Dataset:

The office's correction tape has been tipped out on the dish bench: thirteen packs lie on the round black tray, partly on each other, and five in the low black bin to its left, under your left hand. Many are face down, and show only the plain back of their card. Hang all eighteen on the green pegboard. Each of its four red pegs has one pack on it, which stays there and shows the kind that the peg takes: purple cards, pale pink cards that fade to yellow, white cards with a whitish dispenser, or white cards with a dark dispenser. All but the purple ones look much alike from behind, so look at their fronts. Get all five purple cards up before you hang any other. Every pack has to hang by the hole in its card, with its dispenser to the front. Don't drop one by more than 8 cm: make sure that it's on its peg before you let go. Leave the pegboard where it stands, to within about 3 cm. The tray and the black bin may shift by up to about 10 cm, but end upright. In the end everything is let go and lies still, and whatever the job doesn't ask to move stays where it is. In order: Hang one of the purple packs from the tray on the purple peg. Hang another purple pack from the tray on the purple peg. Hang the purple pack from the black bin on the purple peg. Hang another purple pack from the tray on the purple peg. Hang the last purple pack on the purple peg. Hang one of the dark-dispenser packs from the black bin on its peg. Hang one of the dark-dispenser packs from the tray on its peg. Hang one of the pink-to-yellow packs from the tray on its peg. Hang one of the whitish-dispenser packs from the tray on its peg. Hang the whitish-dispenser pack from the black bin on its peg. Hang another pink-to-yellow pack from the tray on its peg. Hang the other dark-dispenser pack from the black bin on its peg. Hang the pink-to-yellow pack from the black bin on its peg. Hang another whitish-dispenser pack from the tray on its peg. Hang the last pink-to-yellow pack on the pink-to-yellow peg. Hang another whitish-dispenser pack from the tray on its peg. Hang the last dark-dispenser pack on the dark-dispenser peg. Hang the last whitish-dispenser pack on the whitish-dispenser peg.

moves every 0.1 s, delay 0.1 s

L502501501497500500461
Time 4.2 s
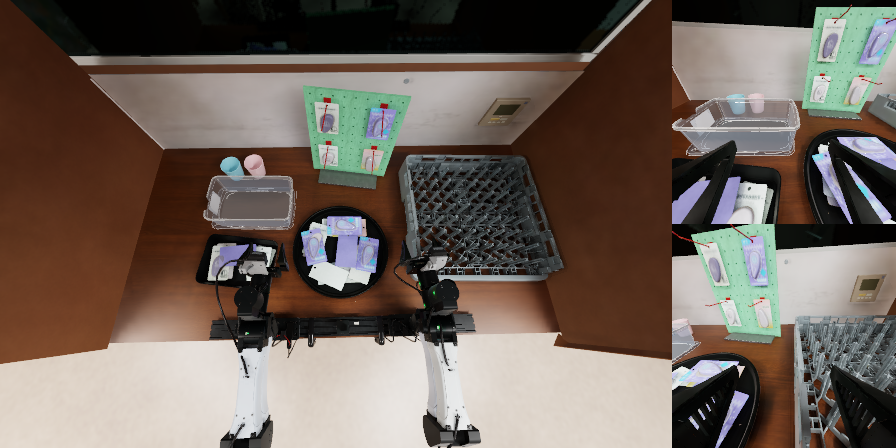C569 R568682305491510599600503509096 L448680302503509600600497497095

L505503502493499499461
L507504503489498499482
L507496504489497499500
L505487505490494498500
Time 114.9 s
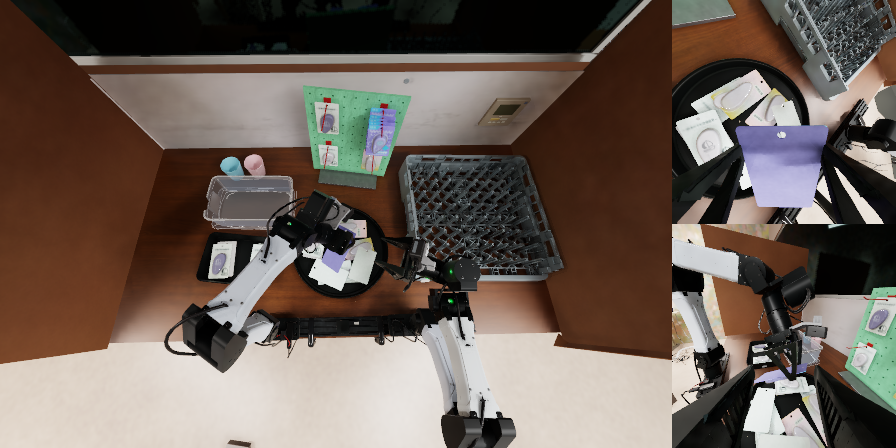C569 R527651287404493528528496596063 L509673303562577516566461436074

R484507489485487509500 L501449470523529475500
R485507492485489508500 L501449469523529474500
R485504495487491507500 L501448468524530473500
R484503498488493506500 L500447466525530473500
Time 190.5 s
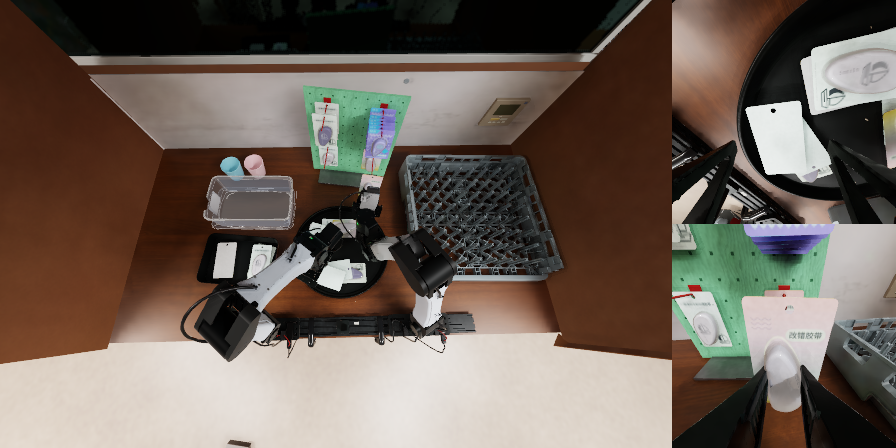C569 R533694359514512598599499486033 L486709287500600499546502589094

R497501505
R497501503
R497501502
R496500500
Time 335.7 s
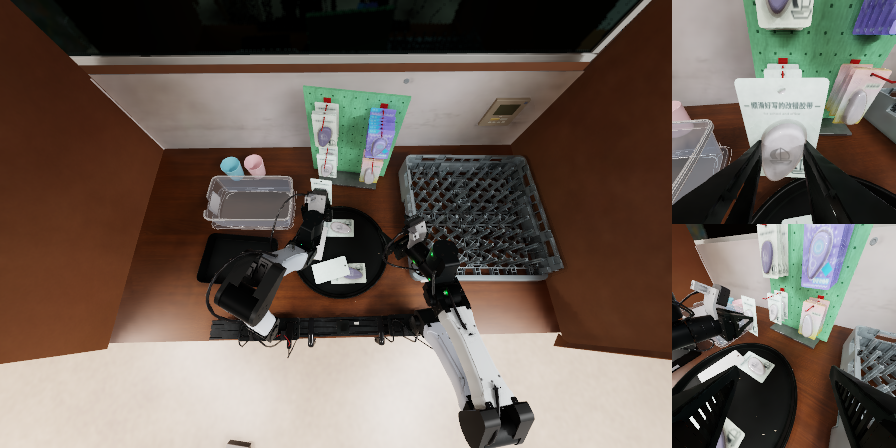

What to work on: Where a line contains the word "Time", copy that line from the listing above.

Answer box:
Time 4.2 s
Time 114.9 s
Time 190.5 s
Time 335.7 s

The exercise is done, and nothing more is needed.